Plot the $$S$$-value (Surprisal) function of the Brown et al. data with ggcurve()

ggcurve(data = curve1[], type = "s", measure = "ratio", nullvalue = c(1),
title = "S-value (Surprisal) Function",
subtitle = "S-Values (surprisals) for a range of hazard ratios (HR)",
xaxis = "Hazard Ratio", yaxis1 = "S-value (bits of information)") +
theme(plot.title = element_text(size = 12),
plot.subtitle = element_text(size = 11),
axis.title.x = element_text(size = 12),
axis.title.y = element_text(size = 12),
text = element_text(size = 11)) which is quite close to the figure from our paper. ## Likelihood (Support) Functions

Here we provide the code to show how we constructed the likelihood functions from our paper, which are the supplementary figures found here (S1) and here (S2).

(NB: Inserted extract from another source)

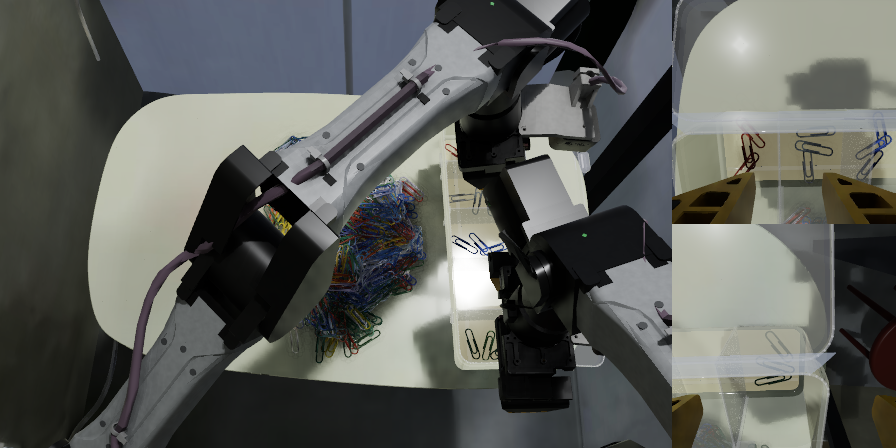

Calculate and Plot Likelihood (Support) Intervals.

Here we use the reported estimates to construct the $$Z$$-scores and standard errors, which are in turn used to compute the likelihoods.

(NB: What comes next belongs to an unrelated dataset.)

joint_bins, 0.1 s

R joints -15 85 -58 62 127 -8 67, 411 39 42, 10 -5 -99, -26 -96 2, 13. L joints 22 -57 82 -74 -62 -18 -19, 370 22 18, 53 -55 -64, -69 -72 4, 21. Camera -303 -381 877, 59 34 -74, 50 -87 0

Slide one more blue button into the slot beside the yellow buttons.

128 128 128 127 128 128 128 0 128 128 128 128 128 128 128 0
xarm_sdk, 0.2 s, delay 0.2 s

hrvalues <- seq(from = 0.65, to = 3.98, by = 0.01)

se <- log(2.59 / 0.997) / 3.92

zscore <- sapply(hrvalues, function(i) (log(i / 1.61) / se))

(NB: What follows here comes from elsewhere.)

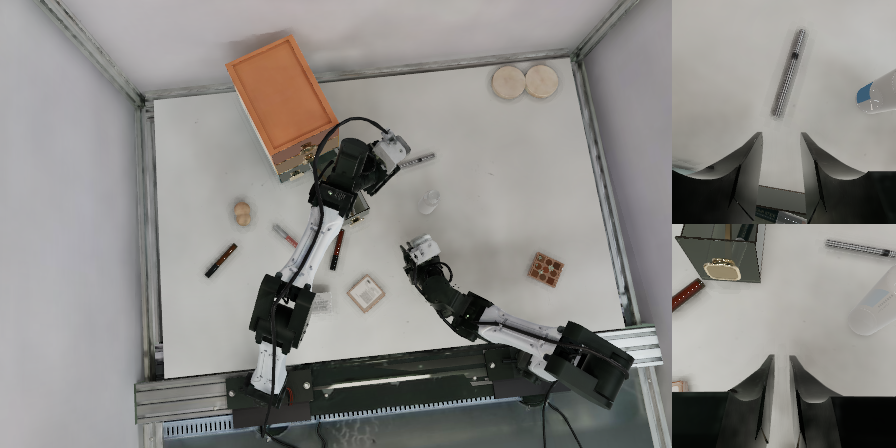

## Figure S1: Relative Likelihood Function

We then standardize all the likelihoods by their maximum at the likelihood function,17 to produce relative likelihoods, likelihood intervals, and their corresponding relative likelihood function.18

support <- exp((-zscore^2) / 2)

likfunction <- data.frame(hrvalues, zscore, support)

ggplot(data = likfunction, mapping = aes(x = hrvalues, y = support)) +
geom_line() +
geom_vline(xintercept = 1, lty = 3, color = "#d46c5b", alpha = 0.75) +
geom_hline(yintercept = (1/6.83), lty = 1, color = "#333333", alpha = 0.05) +
geom_ribbon(aes(x = hrvalues, ymin = min(support), ymax = support),
fill = "#d46c5b", alpha = 0.10) +
labs(title = "Relative Likelihood Function",
subtitle = "Relative likelihoods for a range of hazard ratios",
x = "Hazard Ratio (HR)",
y = "Relative Likelihood \n1/MLR") +
annotate(geom = "text", x = 1.65, y = 0.2,
label = "1/6.83 LI = 0.997, 2.59", size = 4, color = "#000000") +
theme_bw() +
theme(plot.title = element_text(size = 12),
plot.subtitle = element_text(size = 11),
axis.title.x = element_text(size = 12),
axis.title.y = element_text(size = 12),
text = element_text(size = 11)) +
scale_x_log10(breaks = scales::pretty_breaks(n = 10)) +
scale_y_continuous(expand = expansion(mult = c(0.01, 0.0125)),
breaks = seq(0, 1, 0.10)) The $$\frac{1}{6.83}$$ likelihood interval corresponds to the 95% compatibility interval, as shown by the figure from our paper. Below we use the calculated $$Z$$-scores to construct the log-likelihood function which is the upward-concave parabola $$\frac{Z^{2}}{2}$$ = $$-ln(MLR)$$

support <- (zscore^2) / 2

likfunction <- data.frame(hrvalues, zscore, support)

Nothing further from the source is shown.